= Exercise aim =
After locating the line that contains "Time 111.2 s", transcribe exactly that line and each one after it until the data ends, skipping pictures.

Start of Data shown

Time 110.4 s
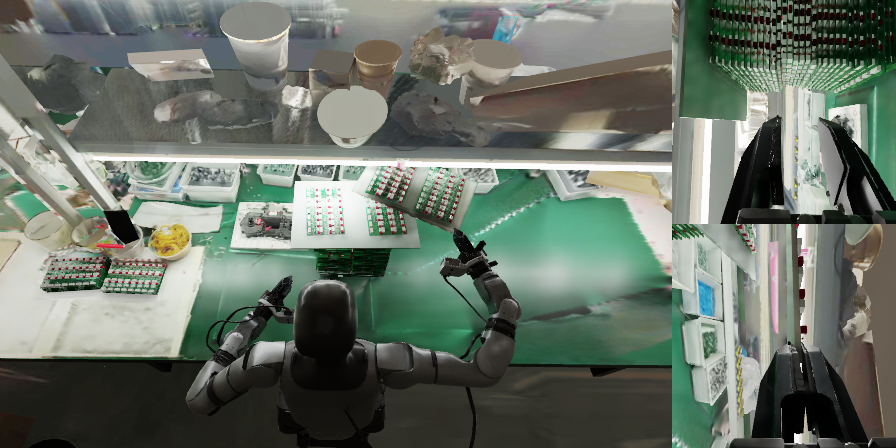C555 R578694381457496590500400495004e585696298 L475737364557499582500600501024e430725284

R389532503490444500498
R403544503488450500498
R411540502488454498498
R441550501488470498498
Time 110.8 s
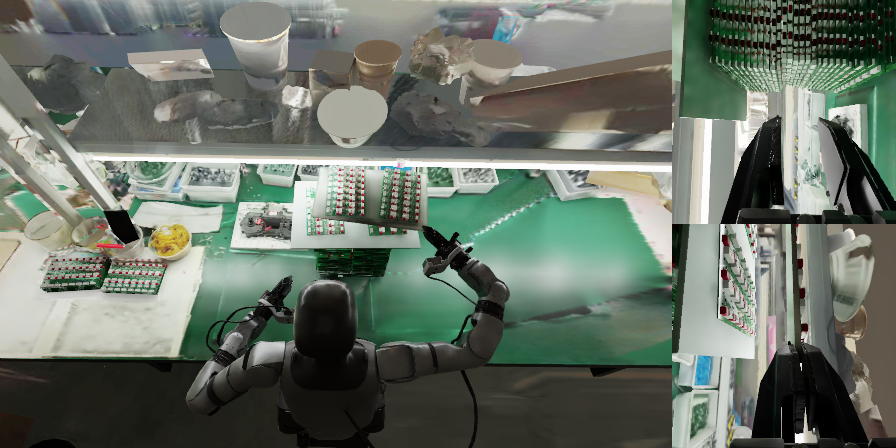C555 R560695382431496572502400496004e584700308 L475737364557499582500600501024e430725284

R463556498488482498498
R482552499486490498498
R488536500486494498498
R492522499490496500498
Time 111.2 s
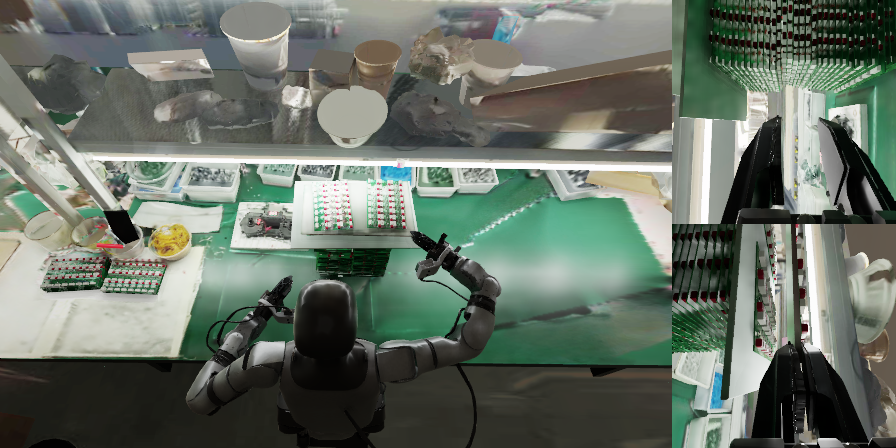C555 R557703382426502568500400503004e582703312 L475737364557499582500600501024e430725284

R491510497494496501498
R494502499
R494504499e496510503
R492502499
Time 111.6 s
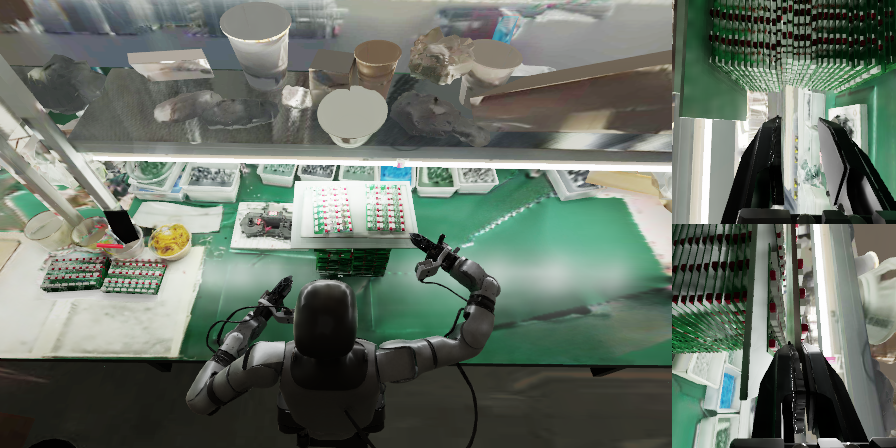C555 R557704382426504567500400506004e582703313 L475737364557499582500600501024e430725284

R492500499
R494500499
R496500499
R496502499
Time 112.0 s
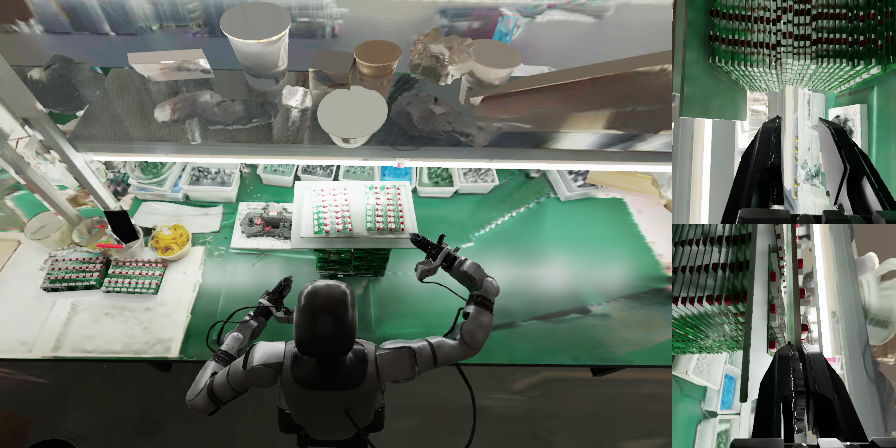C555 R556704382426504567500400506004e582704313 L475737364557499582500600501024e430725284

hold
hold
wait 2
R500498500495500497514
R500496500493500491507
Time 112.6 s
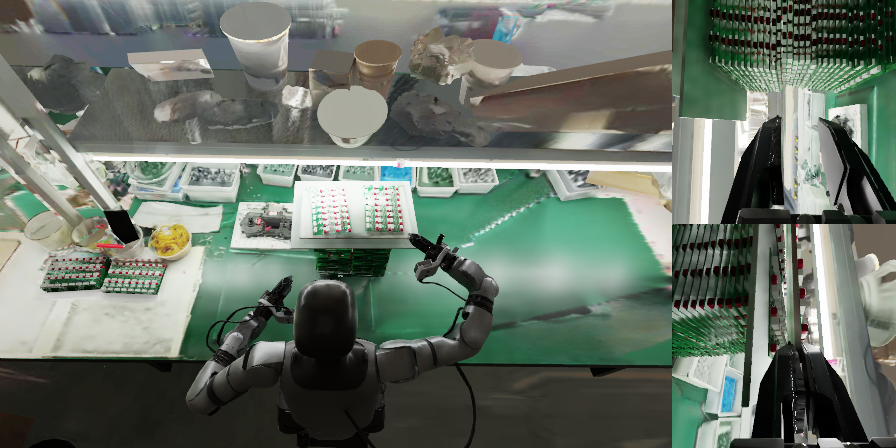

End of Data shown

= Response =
Time 111.2 s
C555 R557703382426502568500400503004e582703312 L475737364557499582500600501024e430725284

R491510497494496501498
R494502499
R494504499e496510503
R492502499
Time 111.6 s
C555 R557704382426504567500400506004e582703313 L475737364557499582500600501024e430725284

R492500499
R494500499
R496500499
R496502499
Time 112.0 s
C555 R556704382426504567500400506004e582704313 L475737364557499582500600501024e430725284

hold
hold
wait 2
R500498500495500497514
R500496500493500491507
Time 112.6 s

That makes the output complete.